The transpose of a matrix is the matrix flipped over its main diagonal, switching the matrix’s row and column indices.
Example
Example 1:
$$ \begin{bmatrix} \colorbox{red} 1 & \colorbox{red} 2 & \colorbox{red}3 \\ \colorbox{green} 4 & \colorbox{green} 5 & \colorbox{green}6 \\ \colorbox{blue} 7 & \colorbox{blue} 8 & \colorbox{blue}9 \end{bmatrix} \Longrightarrow \begin{bmatrix} \colorbox{red} 1 & \colorbox{green} 4 & \colorbox{blue} 7 \\ \colorbox{red} 2 & \colorbox{green} 5 & \colorbox{blue} 8 \\ \colorbox{red} 3 & \colorbox{green} 6 & \colorbox{blue} 9 \end{bmatrix} $$
Input:
matrix = [ [1,2,3],[4,5,6],[7,8,9] ]
Output:
[ [1,4,7],[2,5,8],[3,6,9] ]
Example 2:
Input:
matrix = [ [1,2,3],[4,5,6] ]
Output:
[ [1,4],[2,5],[3,6] ]
Follow up
Can we do it in-place?
How the transpose works
The transpose of a matrix is found by flipping the matrix over its diagonal, i.e. by exchanging the rows and columns.
$$A^T_{ij}=A_{ji}$$
Lets look at some example:
More examples:
$$ \begin{bmatrix} 1 & 2 \end{bmatrix} ^T = \begin{bmatrix} 1 \\ 2 \end{bmatrix} $$
$$ \begin{bmatrix} 1 & 2 \\ 3 & 4 \end{bmatrix} ^T = \begin{bmatrix} 1 & 3 \\ 2 & 4 \end{bmatrix} $$
Solution
Method 1 - Using Aux Array
Step 1 : Create an auxiliary dummy matrix which stores the transpose of the matrix.

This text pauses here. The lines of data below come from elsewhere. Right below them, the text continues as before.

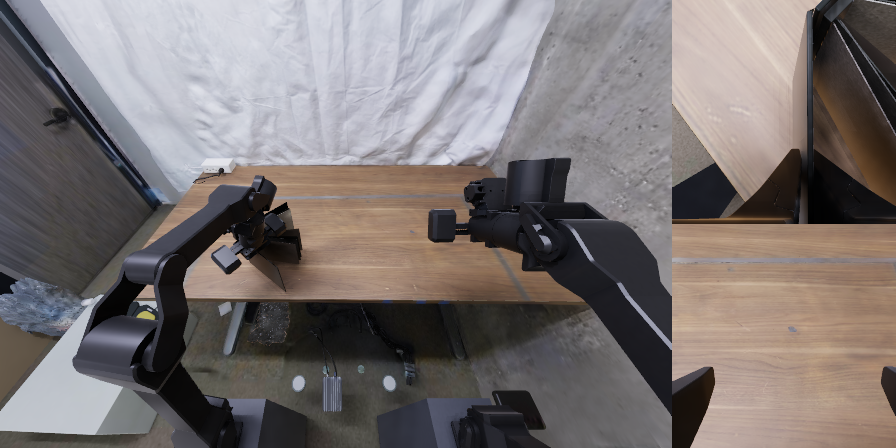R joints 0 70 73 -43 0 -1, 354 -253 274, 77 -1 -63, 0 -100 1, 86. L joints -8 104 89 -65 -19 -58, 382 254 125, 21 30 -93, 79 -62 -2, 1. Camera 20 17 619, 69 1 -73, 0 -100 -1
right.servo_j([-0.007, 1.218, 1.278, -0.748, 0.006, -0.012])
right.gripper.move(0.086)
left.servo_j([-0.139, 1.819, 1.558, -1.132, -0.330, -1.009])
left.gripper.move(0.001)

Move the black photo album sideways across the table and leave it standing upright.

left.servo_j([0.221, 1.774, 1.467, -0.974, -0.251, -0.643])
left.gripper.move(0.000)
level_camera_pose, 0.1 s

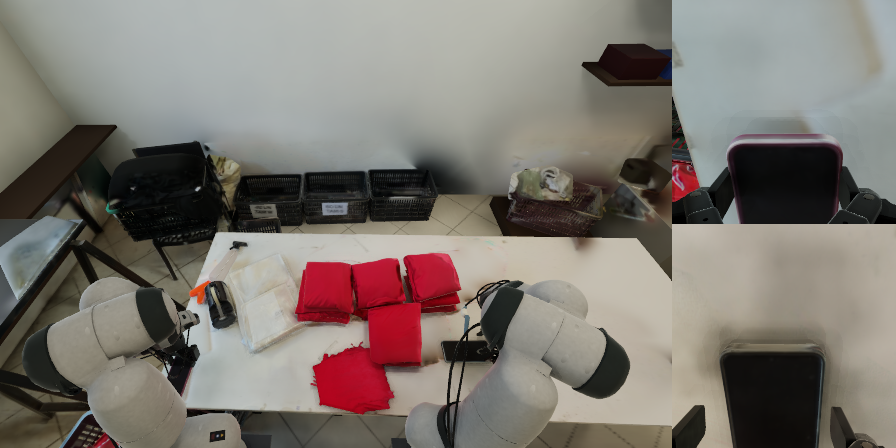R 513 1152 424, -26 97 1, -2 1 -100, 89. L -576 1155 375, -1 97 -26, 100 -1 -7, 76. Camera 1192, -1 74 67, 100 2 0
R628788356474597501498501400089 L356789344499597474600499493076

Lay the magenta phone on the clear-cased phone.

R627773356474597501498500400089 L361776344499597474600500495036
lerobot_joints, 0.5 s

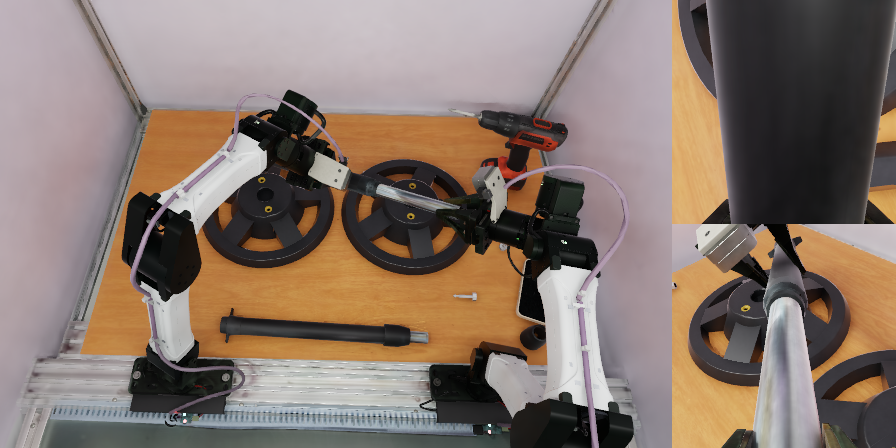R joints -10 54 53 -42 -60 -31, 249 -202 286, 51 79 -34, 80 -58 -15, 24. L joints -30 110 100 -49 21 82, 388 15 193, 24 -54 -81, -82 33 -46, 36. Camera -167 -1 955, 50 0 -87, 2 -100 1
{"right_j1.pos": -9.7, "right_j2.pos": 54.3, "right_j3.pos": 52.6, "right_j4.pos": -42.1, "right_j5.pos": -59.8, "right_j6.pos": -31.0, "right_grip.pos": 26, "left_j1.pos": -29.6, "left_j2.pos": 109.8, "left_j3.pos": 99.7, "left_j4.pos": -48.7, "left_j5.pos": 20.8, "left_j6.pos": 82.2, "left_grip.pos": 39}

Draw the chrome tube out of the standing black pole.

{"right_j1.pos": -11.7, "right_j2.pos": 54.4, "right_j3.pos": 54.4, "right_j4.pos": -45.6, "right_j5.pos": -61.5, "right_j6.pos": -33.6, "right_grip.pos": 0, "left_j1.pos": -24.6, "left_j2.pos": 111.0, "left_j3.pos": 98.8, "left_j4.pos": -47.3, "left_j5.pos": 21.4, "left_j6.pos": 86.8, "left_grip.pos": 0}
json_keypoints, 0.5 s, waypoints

Step 2 : For a row in the first matrix, make it as first column in new constructed matrix.
Step 3 : move to next row and do it for all the rows.
B[i][j] = A[j][i] , B is Transpose of A
Step 4 : After completing all the rows, print the new matrix, it is Transpose of the given matrix.
Code
Java
public int[][] transpose(int[][] matrix) {
int m = matrix.length, n = matrix[0].length;
int[][] T = new int[n][m];
for (int i = 0; i<m; i++) {
for (int j = 0; j<n; j++) {
T[j][i] = matrix[i][j];
}
}
return T;
}
Method 2 - Doing it in Place
In java, when a matrix is created, its size is fixed.
But if it is square matrix, in-place works.
To swap upper half of the main diagonal of matrix with the lower half. We have to traverse only in upper half.
More precisely, if a cell present at (i, j) in upper half of the main diagonal then we can get its corresponding lower half cell at (j, i).
So our main focus should be traversing to upper half of the main diagonal.
While traversing upper half : swap(matrix[i][j], matrix[j][i])
Code
Java
public int[][] transposeSquare(int[][] matrix) {
for(int i = 0; i < matrix.length; i += 1) {
for(int j = i + 1; j < matrix[0].length; j += 1) {
int temp = matrix[i][j];
matrix[i][j] = matrix[j][i];
matrix[j][i] = temp;
}
}
return matrix;
}
Clubbing Method 1 and Method 2:
public int[][] transpose(int[][] matrix) {
int m = matrix.length, n = matrix[0].length;
if (m == n) {
return transposeSquare(matrix);
}
int[][] T = new int[n][m];
for (int i = 0; i<m; i++) {
for (int j = 0; j<n; j++) {
T[j][i] = matrix[i][j];
}
}
return T;
}